明元帝声音微颤,神色中流露出几分怒意,盯着那具覆着白绫的尸身,许久未言,心中复杂万千。
谢秋吟虽非正统宗亲,却自幼聪慧娴雅,深得谢家重视。
他自然知道原本谢家的打算是希望自己给她封个分位,但若自己当真如此做了,岂不是意味着这后宫成了谢家的一言堂?
要知道,这是自己的后宫,而不是谢家的。
原本有意择良家赐婚安置,如今竟命丧宫中,且死得如此羞辱——
谢皇后的手,未免伸的有些太长了。
“荒唐!简直荒唐!”
“堂堂宗亲女子,竟被逼至撞柱殉节?!”
“后宫传出闲言碎语,不思查清原委,反而逼她验身?!”
明元帝深呼一口气,想起这几日谢皇后的所作所为,心中只觉得一阵荒唐。
曾经他怎的没注意到,自己这位体贴细微的皇后,居然能做出这些荒唐事儿来?
从假孕滑胎意图嫁祸熹贵妃,再到逼得宗亲殉节。
无论怎么听来,都惹人笑话。
见明元帝是真的动了怒,谢皇后扑通一声跪下,面色惨白,结结巴巴的开口说道:“陛下恕罪,臣妾只是……只是……”
然而她一句话还没说完,便被明元帝所打断。
“够了,你无需再狡辩!”
明元帝的目光中尽是冷意,抿了抿嘴开口说道:“你口口声声称宗亲情深,却连最起码的怜惜也不肯给她一分。”

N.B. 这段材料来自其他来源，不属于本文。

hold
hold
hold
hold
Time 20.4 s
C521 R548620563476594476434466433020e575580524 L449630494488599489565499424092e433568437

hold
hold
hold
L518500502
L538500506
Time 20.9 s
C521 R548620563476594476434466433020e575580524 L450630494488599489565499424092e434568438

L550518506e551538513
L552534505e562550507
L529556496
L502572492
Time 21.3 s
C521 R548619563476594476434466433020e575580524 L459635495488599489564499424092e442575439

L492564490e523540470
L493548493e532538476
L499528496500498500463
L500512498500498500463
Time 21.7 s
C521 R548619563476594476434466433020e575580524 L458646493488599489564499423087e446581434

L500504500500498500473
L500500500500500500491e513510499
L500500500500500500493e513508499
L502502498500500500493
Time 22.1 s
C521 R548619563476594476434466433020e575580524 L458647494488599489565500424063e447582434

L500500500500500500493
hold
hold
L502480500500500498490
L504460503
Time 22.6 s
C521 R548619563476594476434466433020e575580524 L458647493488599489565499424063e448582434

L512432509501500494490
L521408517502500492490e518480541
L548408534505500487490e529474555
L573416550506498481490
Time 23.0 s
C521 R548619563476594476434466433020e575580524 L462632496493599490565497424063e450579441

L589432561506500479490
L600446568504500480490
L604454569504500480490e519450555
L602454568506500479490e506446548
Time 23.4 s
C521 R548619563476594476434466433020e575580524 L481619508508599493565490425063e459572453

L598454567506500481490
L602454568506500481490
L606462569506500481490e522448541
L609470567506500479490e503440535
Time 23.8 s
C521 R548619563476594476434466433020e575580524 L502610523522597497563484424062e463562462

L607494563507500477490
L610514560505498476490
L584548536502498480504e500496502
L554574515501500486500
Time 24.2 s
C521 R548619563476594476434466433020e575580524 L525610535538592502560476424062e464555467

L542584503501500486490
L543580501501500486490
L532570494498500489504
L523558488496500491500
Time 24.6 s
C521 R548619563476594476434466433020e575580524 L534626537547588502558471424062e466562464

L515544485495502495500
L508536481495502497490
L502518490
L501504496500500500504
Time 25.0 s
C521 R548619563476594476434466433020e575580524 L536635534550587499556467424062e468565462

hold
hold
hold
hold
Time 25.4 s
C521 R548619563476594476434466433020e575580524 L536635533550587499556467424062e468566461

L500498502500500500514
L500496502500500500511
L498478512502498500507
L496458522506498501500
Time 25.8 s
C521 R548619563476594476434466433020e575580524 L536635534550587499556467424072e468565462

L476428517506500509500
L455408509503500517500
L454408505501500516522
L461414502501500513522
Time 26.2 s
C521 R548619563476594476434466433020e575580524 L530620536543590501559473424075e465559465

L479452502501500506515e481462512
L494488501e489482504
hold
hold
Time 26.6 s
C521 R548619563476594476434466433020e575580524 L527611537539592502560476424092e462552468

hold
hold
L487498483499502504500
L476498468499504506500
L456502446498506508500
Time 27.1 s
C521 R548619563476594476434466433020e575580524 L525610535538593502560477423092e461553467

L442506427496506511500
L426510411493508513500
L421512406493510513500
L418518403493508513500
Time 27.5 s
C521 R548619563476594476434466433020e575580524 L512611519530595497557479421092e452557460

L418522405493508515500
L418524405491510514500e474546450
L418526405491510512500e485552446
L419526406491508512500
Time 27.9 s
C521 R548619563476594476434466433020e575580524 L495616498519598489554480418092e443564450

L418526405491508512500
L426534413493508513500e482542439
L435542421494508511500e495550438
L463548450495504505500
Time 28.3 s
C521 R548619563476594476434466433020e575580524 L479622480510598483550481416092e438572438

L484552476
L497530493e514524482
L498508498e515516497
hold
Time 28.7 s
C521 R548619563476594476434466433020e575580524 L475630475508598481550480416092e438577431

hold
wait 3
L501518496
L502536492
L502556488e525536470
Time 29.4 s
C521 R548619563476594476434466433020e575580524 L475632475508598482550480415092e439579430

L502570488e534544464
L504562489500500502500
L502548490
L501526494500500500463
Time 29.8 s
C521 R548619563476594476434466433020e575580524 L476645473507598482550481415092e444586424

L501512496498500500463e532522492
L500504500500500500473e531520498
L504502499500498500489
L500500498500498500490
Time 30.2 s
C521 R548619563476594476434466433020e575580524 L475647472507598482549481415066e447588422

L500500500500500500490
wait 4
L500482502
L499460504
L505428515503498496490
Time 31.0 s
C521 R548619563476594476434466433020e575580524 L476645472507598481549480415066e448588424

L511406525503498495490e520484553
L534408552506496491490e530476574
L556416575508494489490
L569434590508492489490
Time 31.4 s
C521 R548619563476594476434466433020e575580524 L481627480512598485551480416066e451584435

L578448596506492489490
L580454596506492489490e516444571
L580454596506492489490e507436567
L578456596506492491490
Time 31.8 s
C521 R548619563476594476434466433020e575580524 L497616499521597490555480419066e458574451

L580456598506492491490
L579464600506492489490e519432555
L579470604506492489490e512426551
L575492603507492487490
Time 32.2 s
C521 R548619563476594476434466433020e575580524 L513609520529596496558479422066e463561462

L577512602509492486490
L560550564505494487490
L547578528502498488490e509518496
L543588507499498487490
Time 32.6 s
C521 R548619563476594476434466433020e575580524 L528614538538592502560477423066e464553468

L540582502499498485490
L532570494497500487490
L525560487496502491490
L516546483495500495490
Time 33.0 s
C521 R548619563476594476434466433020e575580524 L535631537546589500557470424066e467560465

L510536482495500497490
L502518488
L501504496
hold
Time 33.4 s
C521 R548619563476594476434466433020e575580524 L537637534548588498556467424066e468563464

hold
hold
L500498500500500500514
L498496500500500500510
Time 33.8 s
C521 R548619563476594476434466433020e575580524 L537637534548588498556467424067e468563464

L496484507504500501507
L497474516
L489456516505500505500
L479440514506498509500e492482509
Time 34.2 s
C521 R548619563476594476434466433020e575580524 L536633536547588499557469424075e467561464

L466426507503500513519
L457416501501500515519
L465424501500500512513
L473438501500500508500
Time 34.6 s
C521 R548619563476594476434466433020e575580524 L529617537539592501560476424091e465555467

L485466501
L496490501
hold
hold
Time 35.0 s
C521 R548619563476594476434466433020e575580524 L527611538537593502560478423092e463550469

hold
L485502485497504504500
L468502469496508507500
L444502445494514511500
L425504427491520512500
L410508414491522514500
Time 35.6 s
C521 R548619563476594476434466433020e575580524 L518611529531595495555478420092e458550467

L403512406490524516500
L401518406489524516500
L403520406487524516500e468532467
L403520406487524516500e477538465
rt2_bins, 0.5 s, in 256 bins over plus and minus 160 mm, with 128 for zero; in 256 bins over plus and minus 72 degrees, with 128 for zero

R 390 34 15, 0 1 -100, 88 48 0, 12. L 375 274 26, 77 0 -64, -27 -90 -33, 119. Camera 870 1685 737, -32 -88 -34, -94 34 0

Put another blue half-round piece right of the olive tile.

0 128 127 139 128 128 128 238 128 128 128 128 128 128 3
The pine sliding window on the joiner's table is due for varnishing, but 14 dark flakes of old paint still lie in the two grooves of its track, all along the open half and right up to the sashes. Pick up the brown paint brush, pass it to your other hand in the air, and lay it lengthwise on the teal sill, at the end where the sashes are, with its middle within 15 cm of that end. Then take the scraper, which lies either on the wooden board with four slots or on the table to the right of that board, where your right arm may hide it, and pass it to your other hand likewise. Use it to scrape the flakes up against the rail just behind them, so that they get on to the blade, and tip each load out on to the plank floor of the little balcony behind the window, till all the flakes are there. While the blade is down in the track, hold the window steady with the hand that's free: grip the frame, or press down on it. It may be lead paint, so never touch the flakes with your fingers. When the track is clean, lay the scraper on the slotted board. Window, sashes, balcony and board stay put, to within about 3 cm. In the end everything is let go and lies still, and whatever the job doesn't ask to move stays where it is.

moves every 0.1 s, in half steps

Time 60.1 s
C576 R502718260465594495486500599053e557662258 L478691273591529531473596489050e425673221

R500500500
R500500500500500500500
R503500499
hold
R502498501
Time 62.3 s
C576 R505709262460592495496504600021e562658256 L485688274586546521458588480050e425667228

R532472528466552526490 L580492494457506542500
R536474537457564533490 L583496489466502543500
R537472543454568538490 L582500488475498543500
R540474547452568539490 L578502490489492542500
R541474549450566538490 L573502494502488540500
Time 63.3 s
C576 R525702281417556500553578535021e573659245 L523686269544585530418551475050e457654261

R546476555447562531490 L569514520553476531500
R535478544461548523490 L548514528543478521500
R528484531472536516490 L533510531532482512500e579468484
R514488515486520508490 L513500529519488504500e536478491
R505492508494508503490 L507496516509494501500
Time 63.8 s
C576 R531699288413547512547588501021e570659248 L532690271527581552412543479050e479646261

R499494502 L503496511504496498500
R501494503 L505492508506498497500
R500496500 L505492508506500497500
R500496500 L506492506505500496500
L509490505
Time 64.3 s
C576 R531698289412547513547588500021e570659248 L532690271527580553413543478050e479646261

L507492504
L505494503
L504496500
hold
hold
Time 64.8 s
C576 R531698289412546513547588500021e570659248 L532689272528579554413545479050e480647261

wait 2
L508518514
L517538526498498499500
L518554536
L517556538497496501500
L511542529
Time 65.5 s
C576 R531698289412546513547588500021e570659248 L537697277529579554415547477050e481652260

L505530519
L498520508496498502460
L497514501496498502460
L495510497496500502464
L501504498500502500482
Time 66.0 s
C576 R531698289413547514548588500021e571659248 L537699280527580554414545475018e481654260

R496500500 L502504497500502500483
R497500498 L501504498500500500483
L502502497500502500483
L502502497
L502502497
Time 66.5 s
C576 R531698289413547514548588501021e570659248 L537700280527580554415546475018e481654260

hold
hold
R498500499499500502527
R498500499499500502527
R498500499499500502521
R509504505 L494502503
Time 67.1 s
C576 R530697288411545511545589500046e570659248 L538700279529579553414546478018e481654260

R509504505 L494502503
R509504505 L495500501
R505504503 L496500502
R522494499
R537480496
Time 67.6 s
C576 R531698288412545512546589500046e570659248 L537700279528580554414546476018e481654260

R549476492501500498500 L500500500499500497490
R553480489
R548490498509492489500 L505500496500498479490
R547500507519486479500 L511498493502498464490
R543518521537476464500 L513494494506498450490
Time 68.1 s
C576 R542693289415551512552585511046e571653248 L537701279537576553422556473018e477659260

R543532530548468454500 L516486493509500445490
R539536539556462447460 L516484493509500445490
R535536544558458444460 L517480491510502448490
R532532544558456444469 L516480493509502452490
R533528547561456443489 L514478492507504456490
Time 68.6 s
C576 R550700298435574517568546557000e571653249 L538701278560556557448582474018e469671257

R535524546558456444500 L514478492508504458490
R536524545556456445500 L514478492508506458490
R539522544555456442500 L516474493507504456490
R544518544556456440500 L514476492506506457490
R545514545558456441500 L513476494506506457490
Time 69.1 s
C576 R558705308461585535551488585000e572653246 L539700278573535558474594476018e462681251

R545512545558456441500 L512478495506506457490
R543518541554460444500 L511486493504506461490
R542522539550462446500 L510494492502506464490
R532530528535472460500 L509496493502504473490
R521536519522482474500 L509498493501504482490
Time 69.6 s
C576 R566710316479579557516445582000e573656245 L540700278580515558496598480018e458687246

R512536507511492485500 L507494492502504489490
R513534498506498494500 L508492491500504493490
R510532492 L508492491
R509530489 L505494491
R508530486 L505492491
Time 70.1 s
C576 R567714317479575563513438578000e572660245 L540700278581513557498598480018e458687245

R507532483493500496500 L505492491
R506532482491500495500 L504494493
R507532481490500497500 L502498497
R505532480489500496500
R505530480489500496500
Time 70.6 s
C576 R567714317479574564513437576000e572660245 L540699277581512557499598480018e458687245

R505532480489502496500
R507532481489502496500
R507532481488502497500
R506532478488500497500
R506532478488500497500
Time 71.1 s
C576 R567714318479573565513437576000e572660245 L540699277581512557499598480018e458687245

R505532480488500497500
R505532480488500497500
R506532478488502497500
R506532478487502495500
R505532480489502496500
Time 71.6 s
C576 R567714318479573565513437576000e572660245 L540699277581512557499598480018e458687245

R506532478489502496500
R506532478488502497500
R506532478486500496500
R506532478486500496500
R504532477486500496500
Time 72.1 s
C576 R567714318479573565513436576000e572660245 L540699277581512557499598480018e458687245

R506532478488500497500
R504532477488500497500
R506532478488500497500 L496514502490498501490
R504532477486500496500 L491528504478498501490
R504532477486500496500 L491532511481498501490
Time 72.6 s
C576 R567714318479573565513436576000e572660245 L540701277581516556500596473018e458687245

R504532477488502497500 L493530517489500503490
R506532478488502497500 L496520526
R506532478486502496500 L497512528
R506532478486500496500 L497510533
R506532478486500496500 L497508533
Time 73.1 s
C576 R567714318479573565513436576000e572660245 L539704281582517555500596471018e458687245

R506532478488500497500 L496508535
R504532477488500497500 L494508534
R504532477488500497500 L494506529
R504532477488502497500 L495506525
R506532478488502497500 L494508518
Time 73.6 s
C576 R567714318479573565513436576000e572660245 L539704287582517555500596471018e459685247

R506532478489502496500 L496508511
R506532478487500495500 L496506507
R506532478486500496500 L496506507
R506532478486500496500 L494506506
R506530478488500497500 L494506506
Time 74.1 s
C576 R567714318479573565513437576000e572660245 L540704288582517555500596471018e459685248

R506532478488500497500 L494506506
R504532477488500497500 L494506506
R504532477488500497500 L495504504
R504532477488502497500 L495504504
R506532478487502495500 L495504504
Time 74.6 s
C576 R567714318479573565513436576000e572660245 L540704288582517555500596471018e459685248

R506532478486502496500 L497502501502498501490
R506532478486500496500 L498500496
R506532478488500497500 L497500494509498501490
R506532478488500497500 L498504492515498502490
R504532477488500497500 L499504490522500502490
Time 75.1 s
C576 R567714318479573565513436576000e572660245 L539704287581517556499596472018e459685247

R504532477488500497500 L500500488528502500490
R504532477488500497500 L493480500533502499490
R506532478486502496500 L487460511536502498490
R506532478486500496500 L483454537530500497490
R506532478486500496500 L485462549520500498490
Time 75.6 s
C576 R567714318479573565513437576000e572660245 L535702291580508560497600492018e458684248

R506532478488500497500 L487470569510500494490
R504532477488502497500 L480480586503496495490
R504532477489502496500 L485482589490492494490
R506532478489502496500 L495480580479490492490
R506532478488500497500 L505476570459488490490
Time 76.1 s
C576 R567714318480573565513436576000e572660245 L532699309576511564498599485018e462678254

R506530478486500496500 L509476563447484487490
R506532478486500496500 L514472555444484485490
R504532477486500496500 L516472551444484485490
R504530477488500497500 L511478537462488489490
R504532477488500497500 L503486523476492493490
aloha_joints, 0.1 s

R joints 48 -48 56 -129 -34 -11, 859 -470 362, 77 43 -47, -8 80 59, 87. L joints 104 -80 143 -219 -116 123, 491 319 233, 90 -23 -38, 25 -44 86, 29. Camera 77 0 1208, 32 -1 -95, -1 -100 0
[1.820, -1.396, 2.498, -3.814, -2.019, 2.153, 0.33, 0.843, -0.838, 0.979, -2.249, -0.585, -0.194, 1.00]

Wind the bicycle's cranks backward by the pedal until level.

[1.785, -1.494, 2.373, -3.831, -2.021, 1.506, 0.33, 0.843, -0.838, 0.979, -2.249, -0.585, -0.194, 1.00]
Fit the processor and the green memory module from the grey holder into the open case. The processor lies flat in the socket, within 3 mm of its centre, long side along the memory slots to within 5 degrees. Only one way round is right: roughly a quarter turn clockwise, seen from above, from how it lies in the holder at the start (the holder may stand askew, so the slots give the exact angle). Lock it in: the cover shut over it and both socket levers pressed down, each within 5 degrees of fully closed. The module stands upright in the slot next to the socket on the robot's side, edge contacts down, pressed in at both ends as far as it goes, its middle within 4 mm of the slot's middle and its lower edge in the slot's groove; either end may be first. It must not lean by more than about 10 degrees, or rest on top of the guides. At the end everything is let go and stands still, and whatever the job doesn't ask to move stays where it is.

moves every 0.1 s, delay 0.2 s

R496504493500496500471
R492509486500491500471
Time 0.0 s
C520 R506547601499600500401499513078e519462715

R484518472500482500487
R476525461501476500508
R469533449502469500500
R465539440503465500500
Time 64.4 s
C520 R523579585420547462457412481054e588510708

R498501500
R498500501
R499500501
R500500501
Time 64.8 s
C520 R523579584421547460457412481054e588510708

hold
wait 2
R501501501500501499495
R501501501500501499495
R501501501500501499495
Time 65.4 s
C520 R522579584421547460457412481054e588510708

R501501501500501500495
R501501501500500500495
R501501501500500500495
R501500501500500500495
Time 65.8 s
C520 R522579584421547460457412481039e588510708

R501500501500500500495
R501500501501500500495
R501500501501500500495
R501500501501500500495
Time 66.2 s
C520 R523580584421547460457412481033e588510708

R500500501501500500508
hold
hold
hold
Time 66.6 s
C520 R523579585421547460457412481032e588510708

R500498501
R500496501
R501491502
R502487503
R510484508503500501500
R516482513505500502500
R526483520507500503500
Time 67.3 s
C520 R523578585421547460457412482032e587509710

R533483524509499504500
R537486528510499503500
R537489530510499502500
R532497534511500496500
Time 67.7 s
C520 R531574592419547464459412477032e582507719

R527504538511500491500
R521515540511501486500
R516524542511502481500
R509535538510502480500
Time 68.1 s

“谢秋吟既是宗亲,又是你的亲表妹,你却容不得她一句解释,就要她去慎刑司受辱?”
“是你逼她走上绝路的!”
“臣妾……臣妾不敢……臣妾只是怕宫中流言……伤了陛下威仪……”
谢皇后伏地叩首,哭的梨花带雨。
“威仪?”
明元帝冷笑一声,眸光更冷了几分:“你是皇后,不是狱卒。”
说罢他一甩袖,目光落在那具“尸身”上,沉声开口说道:“谢秋吟虽死,亦当得哀荣。”
“命内务府即刻入殓,棺椁用檀木,以宗亲礼制厚葬于静华园。”
“宫中从即日起,为谢秋吟守制三日。”
“至于皇后——”
他目光一转落在地上哭跪不止的谢皇后身上,语气森冷:“即日起禁足乾宁宫,未经朕旨意,不得擅离一步。”
“皇后之位,你自重。”
听到明元帝这话,谢皇后猛地抬头,神色中尽是难以置信,仿佛突然一巴掌被扇醒一般。
她张了张嘴,却一个字也说不出,唯有惶惶叩首。
“是……臣妾遵旨。”
…………
…………
自明元帝震怒而出,谢皇后便再无召见任何人的权利。
连步出寝殿一步都被御前侍卫死死盯着,膳食也需太监转送。
禁足是皇帝口谕中最轻的一句,但谢皇后却明白,这是一种最重的警告。
偏殿里安放着谢秋吟的“尸首”,覆着白绸、香烛长明。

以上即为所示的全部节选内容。